The First-Rater problem refers to new items in the system, which items have not yet received any ratings from any user. The system is therefore unable to generate
semantic interconnections to these items and therefore, they cannot be recommended to any user unless they eventually become rated in due course.
The Cold-Start problem refers to new users in the system, which users have not submitted any ratings as yet. Without any information about the user and/or the user's ratings, the system is not able to predict the user's preferences and is not able to generate recommendations until enough items have been rated by that user.

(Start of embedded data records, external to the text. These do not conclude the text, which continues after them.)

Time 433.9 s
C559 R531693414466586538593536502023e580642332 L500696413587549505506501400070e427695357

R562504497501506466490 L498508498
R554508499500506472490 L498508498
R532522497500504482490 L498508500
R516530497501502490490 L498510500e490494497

It could also be the case that two users in the same dataset have not made enough ratings in order to get an overlap, and hence the users have no correlation in their preferences and their respective item ratings will not have an impact on each other's recommendations. This is a common problem when the datasets with items and users are large, since the fraction of items that each user has rated will be very small.
Merely as an example, assume that an online bookstore or an online CD/DVD store has 100000 titles or items. An average user would probably buy well under 0.1 % of those titles/items, i.e. well under a 100 titles/items over a long period of time. This implies that it takes a long period of time as well as a great number of users, each making several purchases, before it is possible to make or find correlations between users and/or items. Consequently, it is very difficult to make any item recommendations for a particular user due to the lack of basis.
It is also known to introduce the demographics of users and the metadata of items into the recommender system
in order to handle these problems. A user's demographics relate to information about the user, such as his/her home location, age, gender, hair colour and so on. An item's metadata is data or information of the item. For example, if the item is a book, its metadata may comprise the name of the author, the genre of the book, the main character (s) in the book and so on. The above demographics and metadata are thus generally considered to be static information, which does not change dynamically.
However, this approach of introducing the demographics of users and the metadata of items into the recommender system has several problems. Since the
information is very static and does not change over time, no new information is added into the system. Also, it has very little relevance to the preferences of the user or users.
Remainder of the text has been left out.